ARTAファミリーの中では、欠かすことのできないドライバーのひとりとなっている高木真一だが、2020シーズンは自身のレースキャリアで初めてと言って良いほどの大クラッシュを喫し、怪我の治療のためSUPER GTの終盤2戦を欠場することとなった。
その当時は、腰椎と右手を骨折する重傷だったが、シーズンオフの間に順調に回復し、2021年3月のSUPER GT公式テスト岡山には元気な姿でパドックに登場し、55号車ARTA NSX GT3のテスト走行を担当し、シーズン開幕に向けて精力的に準備を進めていた。
クラッシュによる怪我を経験し、さらに体力面に気を遣うように
「もうピンピンしていて、テストも普通にこなせています!」
岡山国際サーキットでの公式テスト1日目を終え、そう語った高木。昨年の最終戦富士にもリハビリ中ではあるもののサーキットに姿を見せた時は、普通に座ることが困難など、怪我の影響がまだ残っている様子だった。しかし、今では通常通り不自由はないとのこと。むしろ、怪我をする前よりコンディションは良いという。

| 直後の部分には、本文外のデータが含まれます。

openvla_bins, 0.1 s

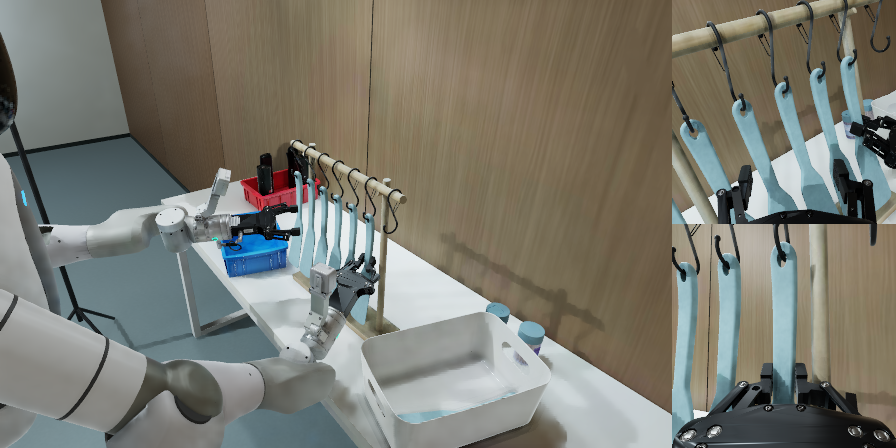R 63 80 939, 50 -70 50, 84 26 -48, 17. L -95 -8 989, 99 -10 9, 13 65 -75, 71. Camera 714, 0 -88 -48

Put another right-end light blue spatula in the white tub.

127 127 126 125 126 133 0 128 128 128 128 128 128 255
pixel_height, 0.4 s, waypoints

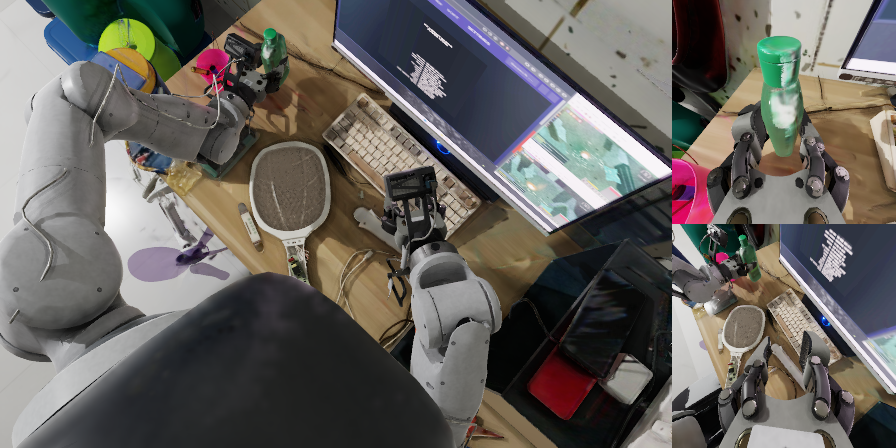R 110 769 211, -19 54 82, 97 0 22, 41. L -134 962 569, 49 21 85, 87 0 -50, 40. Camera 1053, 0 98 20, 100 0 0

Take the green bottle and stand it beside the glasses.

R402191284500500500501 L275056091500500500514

「怪我をしたことで、体の部分でケアとか、より余力を持たなければいけないなと思うようになりました。なので、いつもよりトレーニングの量を増やしています。なので、持久力的な部分でいうと、(怪我をする前より)ちょっと上がっている感じはします」
「ハードに筋肉をつけることは負担がかかってしまうので、それよりも持久力をしっかりとつける方が良いのかなと今は考えています。GT300はブレーキを踏む踏力がちゃんとあれば、あとは持久力とか暑さに耐えられるようにするとか、そういった部分が重要になってくるのかなと思っています」
「今まで以上に、トレーニングの量や食べるものにも気をつけています。それもあってか、今まで以上に体調はすごくいいです」
新パートナーの佐藤蓮にも期待
今シーズン、高木はSUPER GTルーキーの佐藤蓮と組んでGT300クラスに挑む。ここ数年はホンダ期待の若手ドライバーの面倒を任されることが多いのが、実質的な初テストとなった岡山での公式テスト1日目の動きを見て、心配事はほとんどない様子だ。

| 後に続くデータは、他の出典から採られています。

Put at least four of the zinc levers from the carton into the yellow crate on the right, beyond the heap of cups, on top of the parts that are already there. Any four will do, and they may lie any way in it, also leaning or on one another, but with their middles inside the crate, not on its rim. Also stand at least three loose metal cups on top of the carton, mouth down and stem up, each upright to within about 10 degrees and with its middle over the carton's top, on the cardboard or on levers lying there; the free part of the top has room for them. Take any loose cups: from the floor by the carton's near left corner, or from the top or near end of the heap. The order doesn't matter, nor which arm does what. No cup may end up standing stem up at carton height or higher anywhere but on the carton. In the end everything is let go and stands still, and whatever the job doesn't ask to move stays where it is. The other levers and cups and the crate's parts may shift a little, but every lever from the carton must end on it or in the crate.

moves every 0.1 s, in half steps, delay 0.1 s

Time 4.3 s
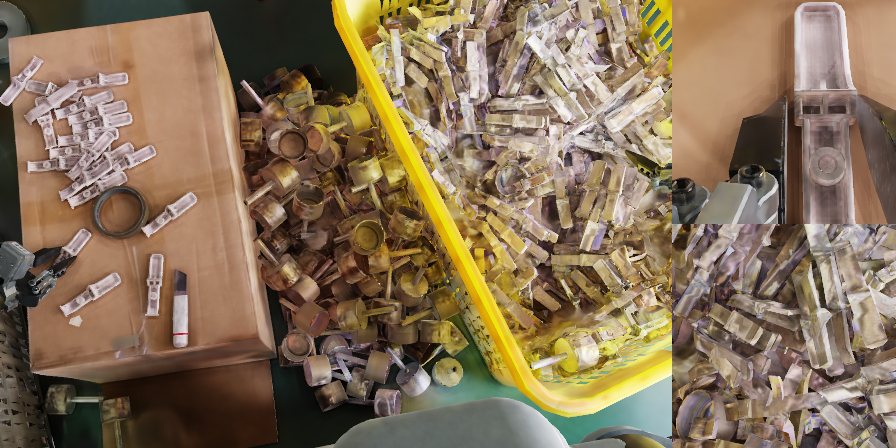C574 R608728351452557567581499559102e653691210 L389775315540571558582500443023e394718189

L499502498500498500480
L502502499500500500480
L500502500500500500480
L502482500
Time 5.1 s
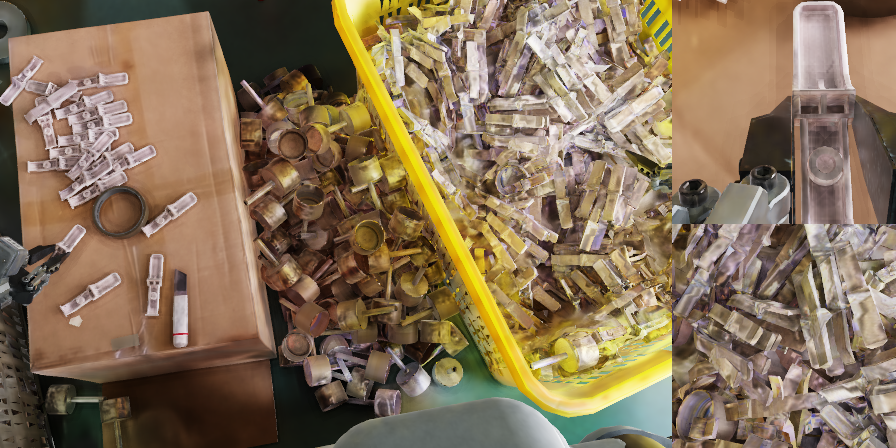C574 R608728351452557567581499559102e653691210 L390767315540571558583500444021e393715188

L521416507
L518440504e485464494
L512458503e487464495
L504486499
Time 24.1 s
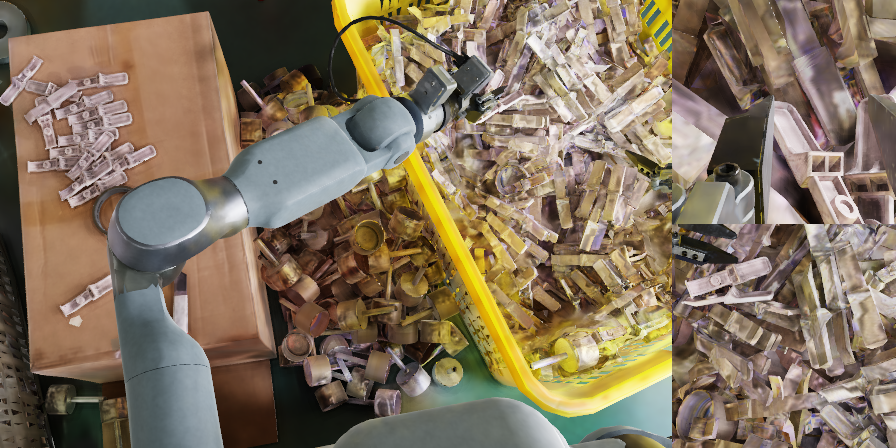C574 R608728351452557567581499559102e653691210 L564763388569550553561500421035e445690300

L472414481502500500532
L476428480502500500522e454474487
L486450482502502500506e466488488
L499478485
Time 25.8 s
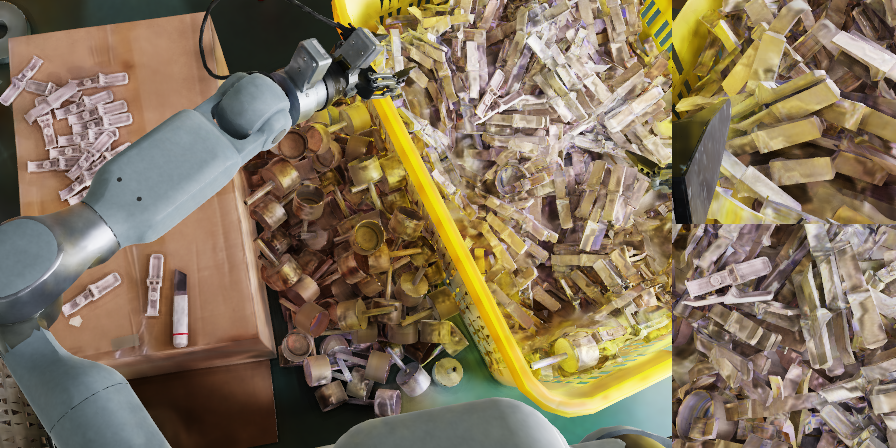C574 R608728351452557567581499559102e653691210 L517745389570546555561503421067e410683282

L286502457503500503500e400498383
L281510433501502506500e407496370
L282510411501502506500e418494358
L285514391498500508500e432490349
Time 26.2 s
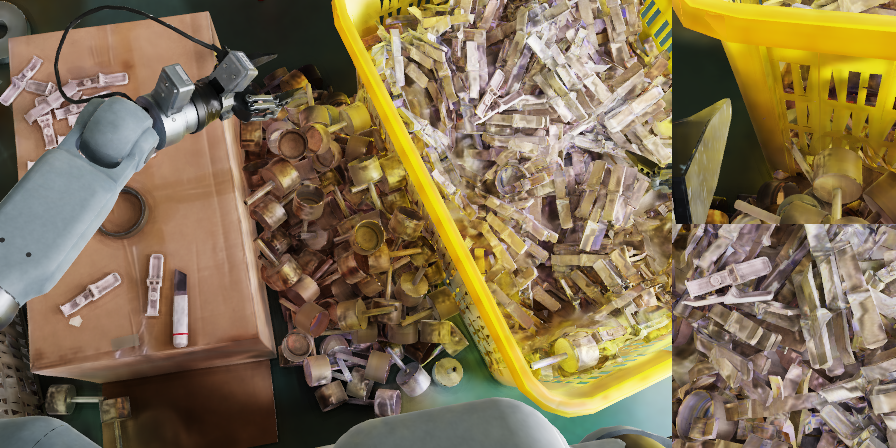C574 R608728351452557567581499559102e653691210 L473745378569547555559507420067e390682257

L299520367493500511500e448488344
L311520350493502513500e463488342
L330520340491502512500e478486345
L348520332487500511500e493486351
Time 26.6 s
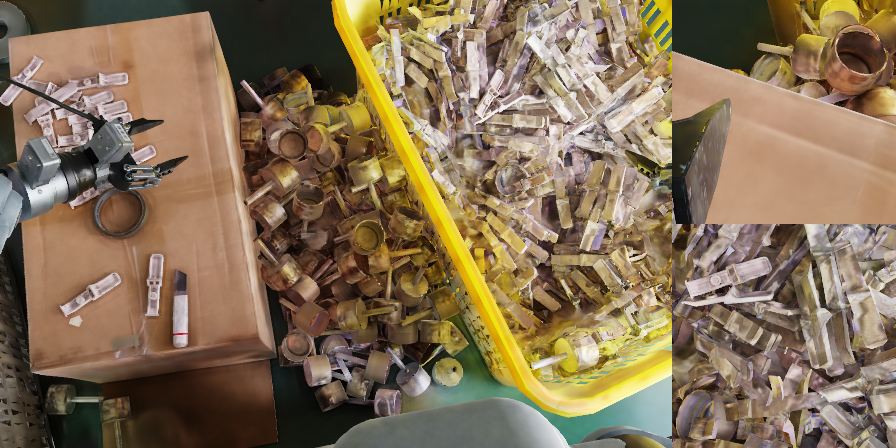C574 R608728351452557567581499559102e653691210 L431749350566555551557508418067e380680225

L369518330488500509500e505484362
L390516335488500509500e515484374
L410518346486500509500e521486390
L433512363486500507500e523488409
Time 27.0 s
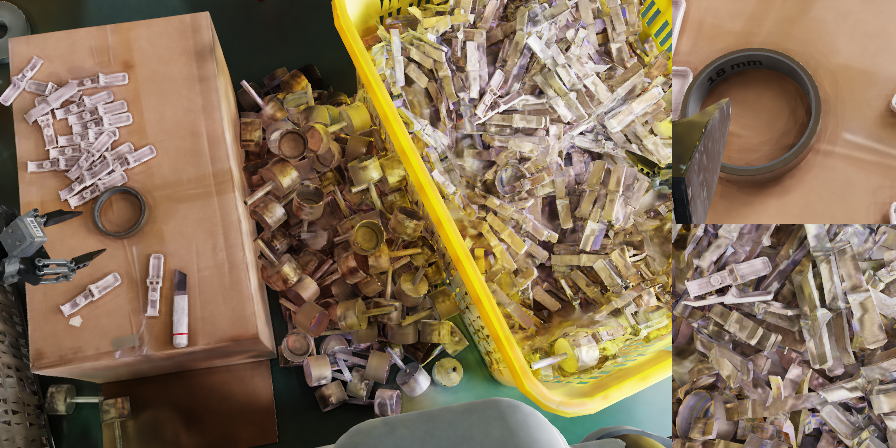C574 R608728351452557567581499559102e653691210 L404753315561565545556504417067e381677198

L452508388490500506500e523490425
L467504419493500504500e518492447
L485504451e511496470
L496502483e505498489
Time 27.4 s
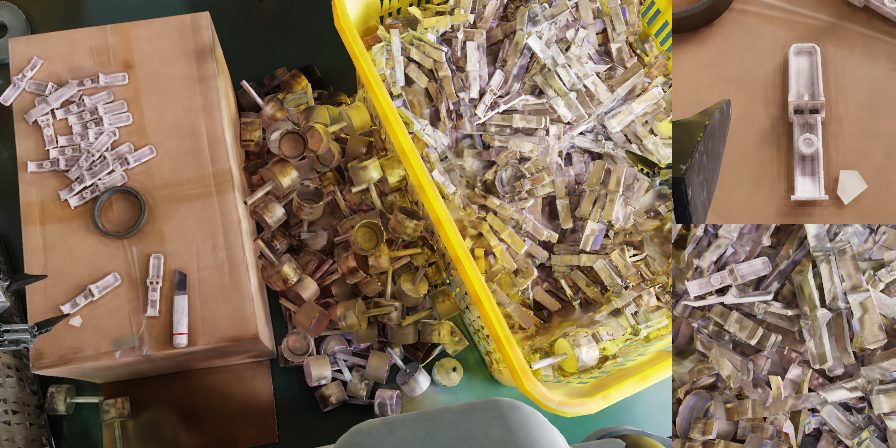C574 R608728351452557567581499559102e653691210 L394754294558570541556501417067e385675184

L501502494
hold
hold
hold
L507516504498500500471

「(佐藤)蓮に関しては全然問題ないと思っています。(福住)仁嶺や大湯(都史樹)の時もそうですけど、ホンダが育ててきて、色んなところで揉まれたドライバーです。ハコ車が初めてだとしても、すぐに乗りこなしています」
「それが当たり前になり始めていますけど、色んなシミュレーターだったり、映像を勉強したりしています。それにイメージを作って、実際に乗った時にパッとそれができるか……僕のタイムが基準タイムとして、それと同じか、上回れば満足がいくじゃないですか。蓮もすぐに同レベルのところに来てくれたので、“やっぱり速いな”という印象です」
これまではフォーミュラカーのレース主体で活動してきた佐藤にとって、SUPER GTマシンのような、いわゆる“ハコ車”に乗るのは初めて。それでも、このNSX GT3の特性が、彼がいち早く乗りこなすことができる助けになっていると、高木は言う。

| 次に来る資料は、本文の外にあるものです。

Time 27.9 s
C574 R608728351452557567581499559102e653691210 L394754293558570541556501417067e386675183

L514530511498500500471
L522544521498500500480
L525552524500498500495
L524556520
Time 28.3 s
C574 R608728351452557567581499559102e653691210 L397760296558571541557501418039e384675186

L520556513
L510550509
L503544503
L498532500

「ハコ車ではあるんですけど、NSX GT3はミッドシップなので、ちょっとフォーミュラっぽいところもあるので、そこに関しては乗りやすいと言っていました。そういう意味でも、NSX GT3のミッドシップカーというのはフォーミュラカーばかりやってきたドライバーでも、すぐに対応できるクルマでもあるのかなと思います」
いざ2021シーズンに向けて……「調子が良くない時にどうするか?」
岡山、富士での公式テストを経て、いよいよ4月からシーズン開幕を迎える高木。狙うは2019年以来のシリーズチャンピオンだ。
それを実現するために、シーズン中で重要になってくる要素は? この問いに対し、高木はこう答えた。
「僕もSUPER GTで何年もやってきましたが、勝てる時ってクルマの調子も良いし、流れも良いです。でも、実際には大半のレースがそうではないです。そういう調子が今ひとつな状態でも、ドライバーの力でクルマを上位にもっていけるか……。そこにドライバーの価値はあると思います。そこを今年も2人で協力し合いながら、それぞれの条件下で最高の順位で戻ってくれば、絶対に最終的にはチャンピオン争いができるのかなと思います」
「サクセスウェイトもありますし、時には我慢をしなければいけないレースも出てきます。無理をしないようにポイントをしっかりと獲っていく……本当にこれが大事だと思うし、目標としている順位以上の結果を得られれば、それはすごく価値になると思います」
2019年のように、サクセスウェイトが多くなって、上位入賞が難しいレースでも、しっかりとポイントを獲得して次に繋げる……。高木はこれを、ルーキーの佐藤とともに再現していきたいと考えている。彼にとって、また新たな挑戦に立ち向かっていくシーズンとなりそうだ。